Be reminded to buy Mexico auto insurance over the phone or internet. U.S. or Canadian insurance won't cover you in Mexico and the border is a poor place for comparison shopping. You can often purchase a six-month policy or even an annual cheaper than a short-term plan. We've used Lewis and Lewis of Los Angeles for several years but the company was slow to respond to our most recent e-mail and phone call and we switched. Too early to recommend our second choice, the International Insurance Group of Flagstaff, Ariz. Maybe next year.
You probably don't need me to tell you to read the fine print. Be sure the policy really covers what you want covered. Most companies offer several options. Don't even consider driving in Mexico without liability insurance and attorney support in case of an accident.
If you are anywhere east of Winnipeg, Bismarck, Wichita or Oklahoma City and going for Guadalajara, Mexico City or anywhere north or east, find I-35 South and follow your nose. If your target is the Baja or the Yucatan peninsula, you really should be flying.

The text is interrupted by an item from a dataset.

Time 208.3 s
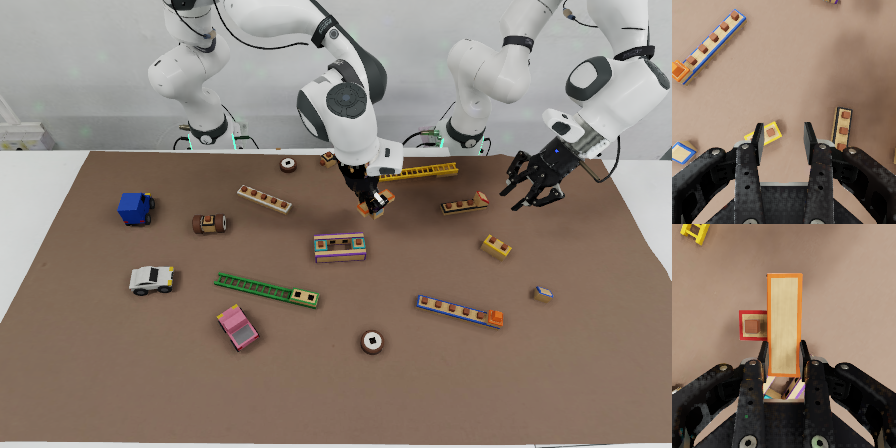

Thousands of snowbirds funnel toward Laredo. We recommend a side trip, 30 miles out of the way to the Colombia Solidarity crossing. The gate opens at 8 a.m.
It can be pleasantly lonesome out at Colombia. The morning we dropped by, the $2 toll-booth attendant was napping. There were no drug dealers shooting at each other with heavy artillery. No women were running for their life or even screaming for help. There were no lines at desks and windows set aside for Mexican paperwork. Alas, there were no Dunkin' Donuts or free coffee.
Here are other recommendations, coaching tips and travel observations, free with your subscription to MexConnect.
If you get to Colombia and have an FM3 and the same set of wheels with the import sticker on the windshield, you are invited to keep on rolling. If you need a tourist visa and a car permit, come to a complete stop. Posted instructions are surprisingly clear and attendants are willing (maybe even eager) to help. Some speak English. Ask politely. Have passport, car title and credit card in hand. Expect to invest a few pesos in document copying.
Copies are very important. Mexicans generally want three of each for stamp-stamp-stamping.
Once you are really in Mexico, your peso stash will drain away. Toll roads from Laredo to Guadalajara add up to about 900. For your sake, please choose toll roads.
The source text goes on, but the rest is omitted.